BEKASI - Pendekatan pembangunan pertanian tahun ini diarahkan ke kawasan korporasi yang terintegrasi dari hulu sampai hilir. Langkah Kementerian Pertanian dengan mencanangkan program Pro Paktani sebagai bentuk rekayasa kelembagaan petani dengan tata kelola usaha tani menjadi profesional dan modern.
Direktur Jenderal Tanaman Pangan Kementan, Suwandi mengatakan, salah satu pendekatannya adalah dengan mengelola usaha tani melalui satu manajemen berskala ekonomi yang menguntungkan.
“Kita tahu kan, selama ini usaha tani itu dikelola luasan kecil-kecil dan ada yang sendiri-sendiri, makanya kita dorong untuk kompak mereka berkorporasi, supaya dikelola lebih baik, banyak kemudahan dalam akses input sehingga kualitas input benih, pupuk, pestisida bagus semua, mudah akses modal, pelayanan teknologi maupun pasarnya,”ujarnya saat Rakor dengan distan dan penyuluh se-Jabar di Bekasi, Kamis (6/2/2020).
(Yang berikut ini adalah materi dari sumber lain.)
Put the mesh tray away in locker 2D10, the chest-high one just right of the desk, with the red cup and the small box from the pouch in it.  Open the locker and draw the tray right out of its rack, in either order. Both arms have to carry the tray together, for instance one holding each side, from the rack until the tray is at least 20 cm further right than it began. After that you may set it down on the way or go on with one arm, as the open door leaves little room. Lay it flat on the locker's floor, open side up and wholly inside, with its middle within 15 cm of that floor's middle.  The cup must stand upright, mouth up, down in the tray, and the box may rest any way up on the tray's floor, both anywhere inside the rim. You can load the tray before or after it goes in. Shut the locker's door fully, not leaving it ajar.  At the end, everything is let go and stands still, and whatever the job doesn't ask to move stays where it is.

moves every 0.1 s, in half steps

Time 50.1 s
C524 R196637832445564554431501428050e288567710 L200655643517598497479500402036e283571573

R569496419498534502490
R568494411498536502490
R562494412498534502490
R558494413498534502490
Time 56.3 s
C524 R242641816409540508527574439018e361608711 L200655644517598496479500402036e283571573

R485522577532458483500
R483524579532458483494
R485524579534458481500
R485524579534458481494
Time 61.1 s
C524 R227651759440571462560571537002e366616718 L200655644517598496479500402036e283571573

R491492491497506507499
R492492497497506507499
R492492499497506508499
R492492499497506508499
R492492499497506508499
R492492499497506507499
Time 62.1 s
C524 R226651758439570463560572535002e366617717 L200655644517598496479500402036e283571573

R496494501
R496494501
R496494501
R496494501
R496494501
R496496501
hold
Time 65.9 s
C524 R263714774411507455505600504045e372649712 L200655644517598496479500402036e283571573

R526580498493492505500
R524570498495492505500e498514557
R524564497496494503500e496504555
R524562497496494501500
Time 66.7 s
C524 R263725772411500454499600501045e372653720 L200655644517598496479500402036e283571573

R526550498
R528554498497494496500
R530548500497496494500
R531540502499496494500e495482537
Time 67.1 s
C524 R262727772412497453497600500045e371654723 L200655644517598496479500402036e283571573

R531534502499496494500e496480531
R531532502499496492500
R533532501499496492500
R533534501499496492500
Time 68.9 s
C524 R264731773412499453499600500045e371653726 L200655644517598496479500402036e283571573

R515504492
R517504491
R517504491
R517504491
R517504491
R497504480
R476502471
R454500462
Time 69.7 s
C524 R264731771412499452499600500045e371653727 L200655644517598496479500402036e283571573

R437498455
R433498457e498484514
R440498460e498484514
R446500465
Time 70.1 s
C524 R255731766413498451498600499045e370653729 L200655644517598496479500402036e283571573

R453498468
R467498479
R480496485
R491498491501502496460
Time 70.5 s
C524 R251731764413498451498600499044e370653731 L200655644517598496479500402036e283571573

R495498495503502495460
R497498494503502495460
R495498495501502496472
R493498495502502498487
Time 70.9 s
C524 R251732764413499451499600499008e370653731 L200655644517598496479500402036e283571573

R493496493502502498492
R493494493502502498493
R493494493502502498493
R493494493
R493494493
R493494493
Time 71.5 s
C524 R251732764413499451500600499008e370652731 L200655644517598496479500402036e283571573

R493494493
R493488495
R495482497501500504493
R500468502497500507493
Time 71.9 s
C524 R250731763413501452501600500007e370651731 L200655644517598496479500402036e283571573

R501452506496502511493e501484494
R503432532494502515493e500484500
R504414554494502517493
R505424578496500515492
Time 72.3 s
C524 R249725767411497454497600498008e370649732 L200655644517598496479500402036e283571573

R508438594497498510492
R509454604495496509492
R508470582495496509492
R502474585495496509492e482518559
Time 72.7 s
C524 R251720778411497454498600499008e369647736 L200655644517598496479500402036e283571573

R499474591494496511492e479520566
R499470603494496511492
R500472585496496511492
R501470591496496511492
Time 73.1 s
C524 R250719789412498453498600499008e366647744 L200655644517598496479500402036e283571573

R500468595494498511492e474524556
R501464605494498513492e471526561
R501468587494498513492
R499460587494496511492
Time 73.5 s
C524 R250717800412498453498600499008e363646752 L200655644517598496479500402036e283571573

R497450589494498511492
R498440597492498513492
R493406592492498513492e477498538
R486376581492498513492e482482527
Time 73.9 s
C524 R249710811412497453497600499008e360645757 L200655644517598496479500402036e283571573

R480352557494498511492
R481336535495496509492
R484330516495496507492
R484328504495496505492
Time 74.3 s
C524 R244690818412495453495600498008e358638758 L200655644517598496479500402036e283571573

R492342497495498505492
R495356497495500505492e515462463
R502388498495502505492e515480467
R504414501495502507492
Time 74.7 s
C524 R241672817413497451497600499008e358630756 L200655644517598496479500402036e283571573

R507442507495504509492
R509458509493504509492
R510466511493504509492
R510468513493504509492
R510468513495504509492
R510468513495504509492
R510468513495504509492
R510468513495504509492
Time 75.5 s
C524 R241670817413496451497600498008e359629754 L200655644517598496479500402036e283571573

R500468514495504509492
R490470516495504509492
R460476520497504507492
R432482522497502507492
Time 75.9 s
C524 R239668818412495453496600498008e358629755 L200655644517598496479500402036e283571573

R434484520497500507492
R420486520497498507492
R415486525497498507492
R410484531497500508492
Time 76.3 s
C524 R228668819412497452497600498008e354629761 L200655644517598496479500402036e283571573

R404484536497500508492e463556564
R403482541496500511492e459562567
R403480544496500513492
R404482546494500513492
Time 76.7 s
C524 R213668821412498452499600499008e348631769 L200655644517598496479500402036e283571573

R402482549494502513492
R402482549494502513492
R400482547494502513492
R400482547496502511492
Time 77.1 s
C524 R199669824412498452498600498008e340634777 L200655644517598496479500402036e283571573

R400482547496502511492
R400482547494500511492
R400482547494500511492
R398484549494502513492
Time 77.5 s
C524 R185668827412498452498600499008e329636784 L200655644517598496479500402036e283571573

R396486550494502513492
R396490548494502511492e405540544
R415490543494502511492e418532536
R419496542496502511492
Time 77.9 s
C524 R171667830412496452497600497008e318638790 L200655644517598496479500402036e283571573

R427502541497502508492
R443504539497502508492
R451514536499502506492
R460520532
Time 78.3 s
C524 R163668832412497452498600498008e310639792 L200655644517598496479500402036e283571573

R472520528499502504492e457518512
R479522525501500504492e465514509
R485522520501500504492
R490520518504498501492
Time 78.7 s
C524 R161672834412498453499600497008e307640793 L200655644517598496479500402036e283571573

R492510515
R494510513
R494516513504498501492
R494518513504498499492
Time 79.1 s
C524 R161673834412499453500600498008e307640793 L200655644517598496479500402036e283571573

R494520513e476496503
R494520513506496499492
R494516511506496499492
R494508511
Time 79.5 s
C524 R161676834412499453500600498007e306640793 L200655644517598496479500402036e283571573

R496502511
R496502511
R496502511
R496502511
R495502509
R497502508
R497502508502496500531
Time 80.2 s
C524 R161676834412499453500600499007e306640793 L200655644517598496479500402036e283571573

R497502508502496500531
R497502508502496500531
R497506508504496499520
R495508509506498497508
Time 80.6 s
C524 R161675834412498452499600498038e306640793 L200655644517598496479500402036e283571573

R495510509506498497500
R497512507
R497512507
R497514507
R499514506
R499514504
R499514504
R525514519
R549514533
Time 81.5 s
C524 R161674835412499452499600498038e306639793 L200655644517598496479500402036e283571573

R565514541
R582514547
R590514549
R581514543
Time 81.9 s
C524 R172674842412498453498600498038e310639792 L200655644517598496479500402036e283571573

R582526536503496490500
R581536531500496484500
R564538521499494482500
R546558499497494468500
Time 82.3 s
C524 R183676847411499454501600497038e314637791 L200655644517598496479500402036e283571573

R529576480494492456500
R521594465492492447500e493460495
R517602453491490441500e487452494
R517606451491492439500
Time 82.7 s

Untuk lebih memahami Pro Paktani, Suwandi mengenalkan bagaimana konsep yang dirancang untuk menjadikan kelembagaan petani naik kelas. Dari awalnya Kelompok tani, bergabung jadi gapoktan kemudian bergabung lagi menjadi berbasis korporasi. Untuk lahannya tetap dari existing yang ada, lahan hamparan yang ada dirancang dalam klaster tanpa mengurangi batas batas kepemilikan lahan, namun menyatukan dalam satu manajemen sehingga berskala ekonomi.
“Ini ruang lingkup korporasi petani, mereka membentuk kelompok yang kuat di lahan yang ada dikelola sehingga skalanya lebih luas, jadi hamparan itu termanage dengan baik nanti,” tambahnya.